Indonesia's President Reshuffles Economy Team As Growth Sags
JAKARTA (Reuters) - Indonesian President Joko Widodo put two experienced technocrats into key economic management posts on Wednesday in a cabinet reshuffle designed to reassure investors worried about a policy drift that has allowed growth to slip to a six-year low.
Widodo's choice of ministers defied expectations that his own party would compel him to make political appointments, a move that may surprise critics who say he has not been the robust leader they had hoped for when he took office last year.
Darmin Nasution, who was central bank governor from 2010 to 2013 and received his doctorate from the Sorbonne in Paris, was chosen to replace Sofyan Djalil as chief economic minister.
Nasution, 66, is widely respected in the business community and the financial markets, which may help shore up confidence as the rupiah languishes at its lowest levels against the U.S. dollar in more than 17 years.
Another unexpected choice was the appointment of Harvard-educated financial executive Thomas T. Lembong as trade minister. Chief executive of Quvat Management, a Singapore-based private equity firm that invests in Indonesia, Lembong previously worked at Deutsche Bank and Morgan Stanley.
Lembong was a senior vice president at the Indonesian Bank Restructuring Agency that was set up to revive the country's banking system after the Asian financial crisis in 1998.
Indonesia's gross domestic product grew at 4.67 percent in the second quarter, its slowest pace in six years. Since he took office last October, Widodo's government has passed a raft of measures aimed at boosting industry and consumption that have been criticized by investors as protectionist.
A source familiar with Widodo's reshuffle plan said he was keen to dispel impressions of weak leadership and policy muddle.

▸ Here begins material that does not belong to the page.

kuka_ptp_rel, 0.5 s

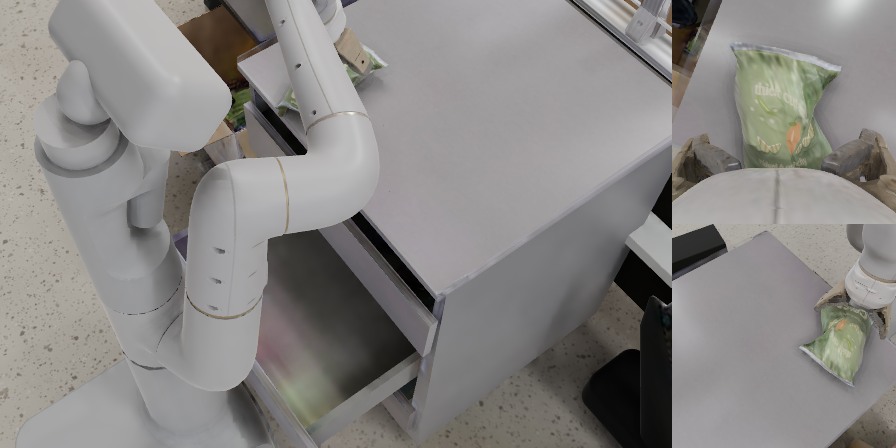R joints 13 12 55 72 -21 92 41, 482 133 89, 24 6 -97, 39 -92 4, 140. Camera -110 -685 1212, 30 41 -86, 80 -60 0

By appointing ministers with international experience and an external focus he may address concerns that his government too readily resorts to protectionism and is not wholly committed to nurturing foreign investment, the source said.
Widodo's meteoric rise from furniture businessman to president of the world's third-largest democracy, and the first to come from outside the political or military establishment, was widely seen as a watershed moment for Indonesia.
Supporters said the former governor of the capital, Jakarta, would root out corruption, promote people based on merit rather than connections and create an environment where a stalling economy could reignite and investment flourish.
Instead, he has been widely seen as sometimes out of his depth and struggling to get around entrenched vested interests.
POLITICAL PATRONS
Wellian Wiranto, an economist at OCBC bank, said new chief economics minister Darminshould have a strong understanding of both monetary and fiscal policy as former governor of the central bank and head of the tax office.
"There is thus a better chance of policy coordination," he Wiranto said. "At the end of the day, however, it will depend on whether he has the political air cover from his boss to do what he needs to do on the ground."
Four other cabinet appointments were announced on Wednesday.
In a sign of Widodo's growing independence from his political patrons, he accommodated only one additional political appointee from his own party, Pramono Anung as cabinet secretary, while the five others appointed were technocrats.
Widodo has faced severe public criticism over his perceived failure to stand up to vested interests and the demands of his party's chief, former President Megawati Sukarnoputri, who backed him in last year's election.
Luhut Pandjaitan, a former chief of special forces and close aide to Widodo, retained his role as chief of staff in the president's office and was also appointed as coordinating minister for security and political affairs.